Given she barely knew how to drive a stick shift, or her whereabouts, exactly, she didn’t need to add to h
er distractions. But if she didn’t hurry, she’d lose another job, her fresh start over before it began. And then where would she go?
Not to her parents. After her breakdown, while she’d sorted out next steps, her mother had hovered and recited PTSD jargon she’d learned in online support groups. While her father ordered her to pull herself up by her bootstraps and loomed in her bedroom’s doorway each night, shaking his head when she’d spent another day under the covers.
“Turn left on Laurel Moon Road,” snapped the GPS.
Was it her or did the GPS lady sound snippy?
If so, she wasn’t the only one losing her patience.
Brielle’s beams picked up an unpaved road just ahead, no laurels or a street sign in sight.
Take it?
At the last moment, she veered left, the van protesting as she downshifted on the narrow road. Here, the dark pressed closer still, dredging up old, remembered horrors of what lurked just out of sight. Her breaths shortened. Quickened. She flicked on her high beams and wiped her damp palms on her dress slacks. A split-rail fence ran along either side of the road—if you could call it that, though path seemed more fitting. Hopefully no one approached from the other direction.
“Turn right,” the GPS directed.
“Where?” Cattle with long, deadly-looking horns lifted their heads as she neared. She couldn’t turn into a pasture. In fact, she couldn’t turn at all. Abruptly the road ended at a locked gate.
“Awesome. Now what?”
“Recalculating,” the GPS bit out savagely.
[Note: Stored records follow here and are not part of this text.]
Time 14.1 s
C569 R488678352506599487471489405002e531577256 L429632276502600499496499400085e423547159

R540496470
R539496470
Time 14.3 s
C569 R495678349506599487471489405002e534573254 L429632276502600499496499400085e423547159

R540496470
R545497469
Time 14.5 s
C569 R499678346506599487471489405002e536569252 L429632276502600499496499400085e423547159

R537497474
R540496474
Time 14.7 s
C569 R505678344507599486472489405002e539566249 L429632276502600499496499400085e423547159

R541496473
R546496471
“Enough.” Brielle flipped off her navigator, applied the brakes then popped the truck into Park. Her burning forehead dropped to the steering wheel.
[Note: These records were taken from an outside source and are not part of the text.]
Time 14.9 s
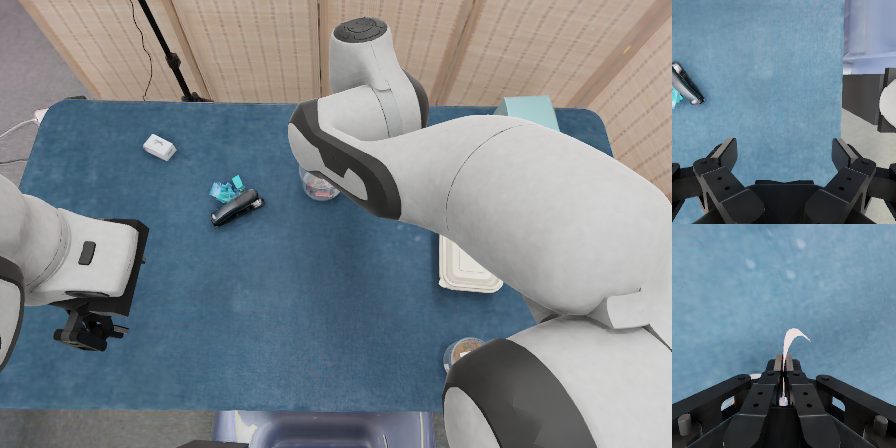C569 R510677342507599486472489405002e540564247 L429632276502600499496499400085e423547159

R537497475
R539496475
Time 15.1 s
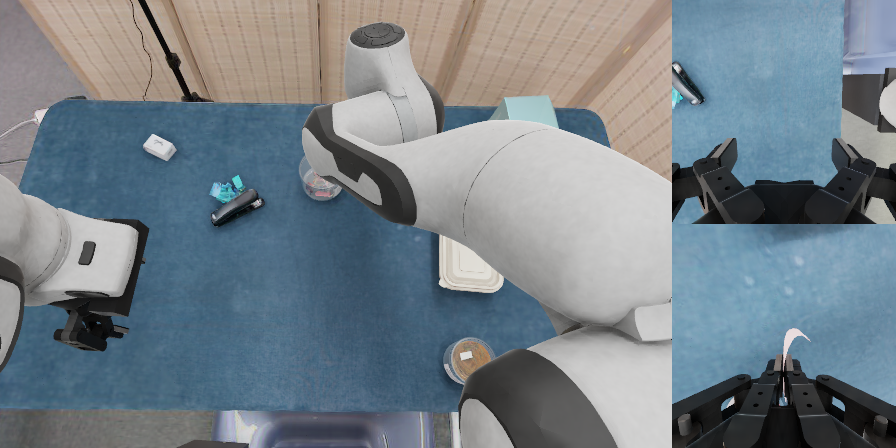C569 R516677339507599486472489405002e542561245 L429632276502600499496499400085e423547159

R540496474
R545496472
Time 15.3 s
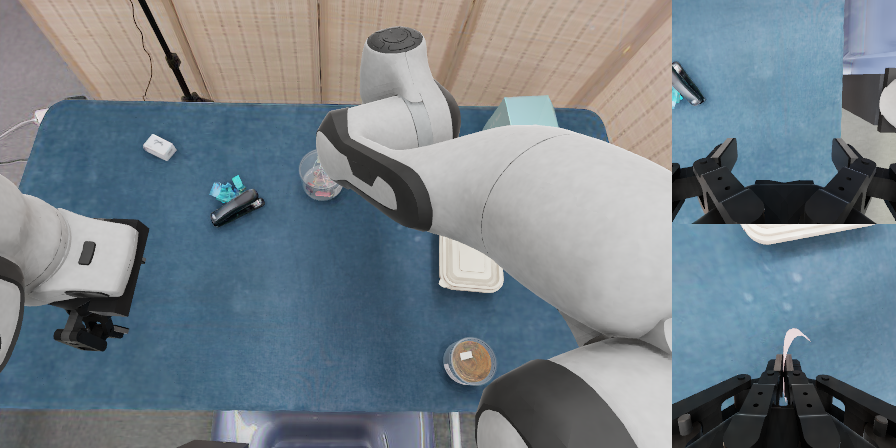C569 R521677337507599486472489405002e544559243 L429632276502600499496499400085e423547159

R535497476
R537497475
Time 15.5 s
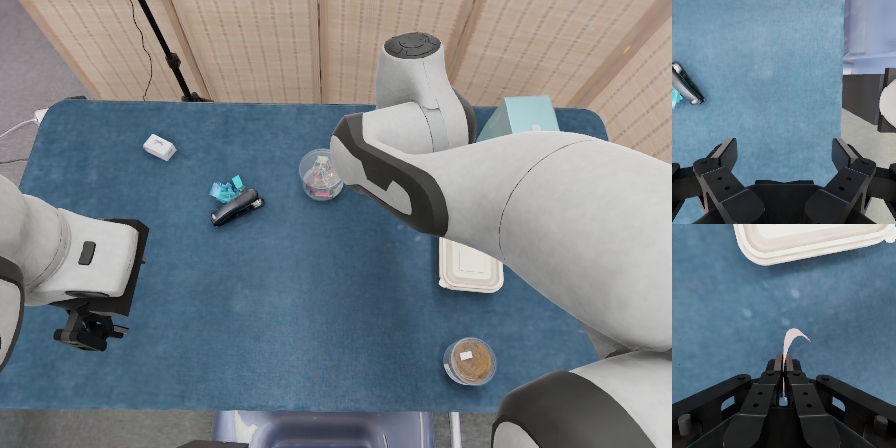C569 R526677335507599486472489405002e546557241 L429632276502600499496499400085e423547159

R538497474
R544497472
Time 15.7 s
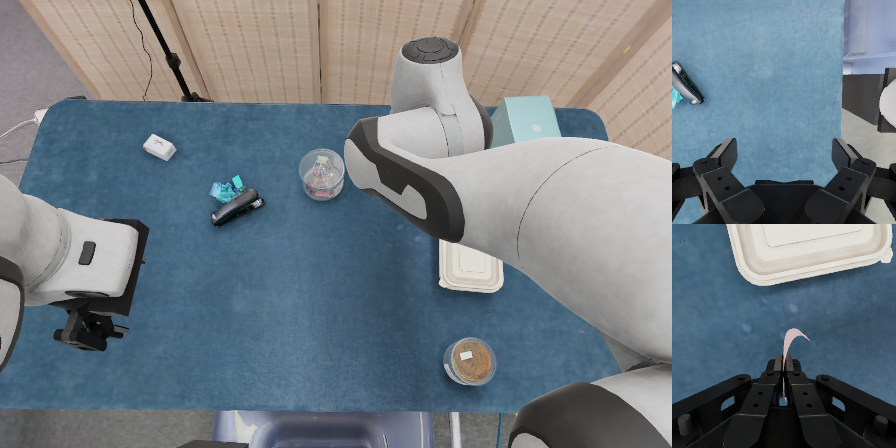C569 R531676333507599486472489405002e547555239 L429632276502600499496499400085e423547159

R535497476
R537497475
It’d been a dark night like this when a soldier stopped by to see her before heading out on patrol.
“I don’t believe in this war anymore,” Jefferson had told her. “Everybody’s angry. Crazy. Trying to kill you. Blowing each other up.” He’d paused, and his eyes burned into hers. “It makes no sense—who gets killed and who stays alive. Sometimes you mess up, and it’s okay. Sometimes you do what you’re supposed to and people get hurt.”
“You can’t control everything that happens,” she’d said. “You’re only in charge of your own actions.”